Recent Accounting Pronouncements
Revenue from Contracts with Customers
In May 2014, the Financial Accounting Standards Board ("FASB") issued an accounting standards update on a comprehensive new revenue recognition standard that will supersede the existing revenue recognition guidance. The new accounting guidance creates a framework by which an entity will allocate the transaction price to separate performance obligations and recognize revenue when each performance obligation is satisfied. Under the new standard, entities will be required to use judgment and make estimates, including identifying performance obligations in a contract, estimating the amount of variable consideration to include in the transaction price, allocating the transaction price to each separate performance obligation and determining when an entity satisfies its performance obligations. The standard allows for either "full retrospective" adoption, meaning that the standard is applied to all of the periods presented with a cumulative catch-up as of the earliest period presented, or "modified retrospective" adoption, meaning the standard is applied only to the most current period presented in the financial statements with a cumulative catch-up as of the current period.

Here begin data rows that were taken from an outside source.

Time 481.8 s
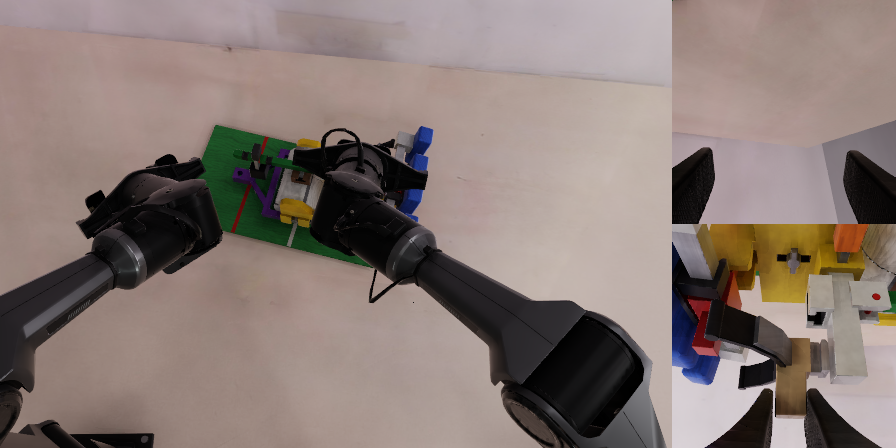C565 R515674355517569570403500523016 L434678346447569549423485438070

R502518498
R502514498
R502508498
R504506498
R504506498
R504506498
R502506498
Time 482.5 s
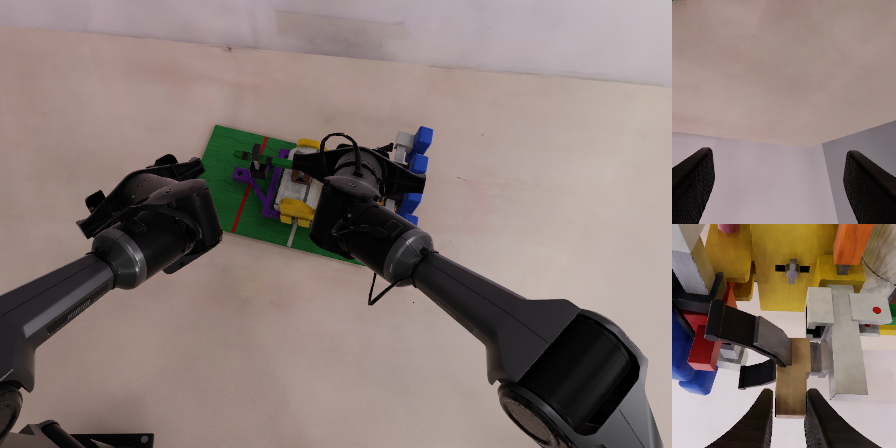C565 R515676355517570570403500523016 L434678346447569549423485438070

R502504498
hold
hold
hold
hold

The accounting standard will be effective for reporting periods beginning after December 15, 2016. The Partnership is in the process of evaluating the impact that the new accounting guidance will have on its consolidated financial position, results of operations and cash flows.

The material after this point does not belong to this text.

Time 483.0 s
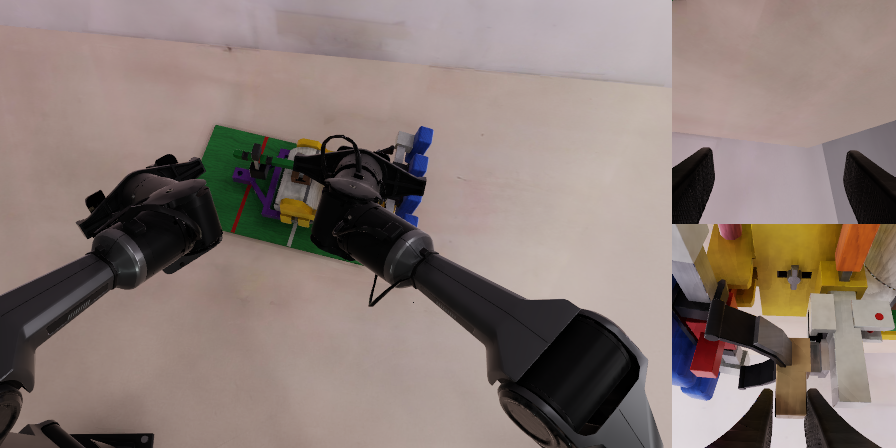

Simplifying Income Statement Presentation by Eliminating the Concept of Extraordinary Items
In January 2015, the FASB issued an accounting standards update to simplify income statement classification by removing the concept of extraordinary items from U.S. GAAP. Under the new standard, an unusual and infrequent event or transaction is no longer allowed to be separately disclosed as "extraordinary." The standard retains the existing requirement to separately present items that are of an unusual nature or occur infrequently on a pre-tax basis within income from continuing operations. The new guidance also requires similar separate presentation of items that are both unusual and infrequent on a pre-tax basis within income from continuing operations. The standard allows for either prospective or retrospective application. If adopted prospectively, both the nature and amount of any subsequent adjustments to previously reported extraordinary items must be disclosed. The accounting standard will be effective for reporting periods beginning after December 15, 2015 and is not expected to have an impact on the Partnership's consolidated financial position, results of operations and cash flows.

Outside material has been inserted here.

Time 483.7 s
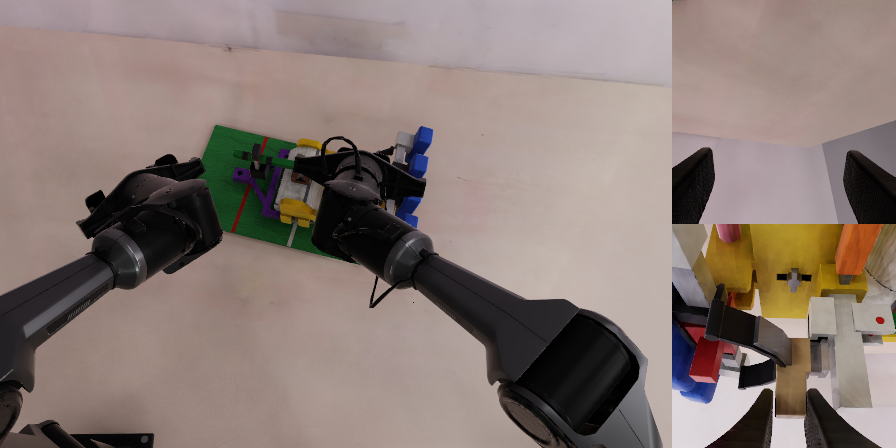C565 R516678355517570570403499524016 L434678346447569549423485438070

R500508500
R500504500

Amendments to the Consolidation Analysis
In February 2015, the FASB issued an accounting standards update making certain changes to the current consolidation guidance. The amendments affect both the variable interest entity and voting interest entity consolidation models. The new standard changes the consideration of substantive rights, related party interests and fees paid to the decision maker when applying the variable interest entity consolidation model and eliminate certain guidance for limited partnerships and similar entities under the voting interest consolidation model. The accounting standard will be effective for annual periods beginning after December 15, 2015. The Partnership is in the process of evaluating the impact that the new accounting guidance will have on its consolidated financial position, results of operations and cash flows.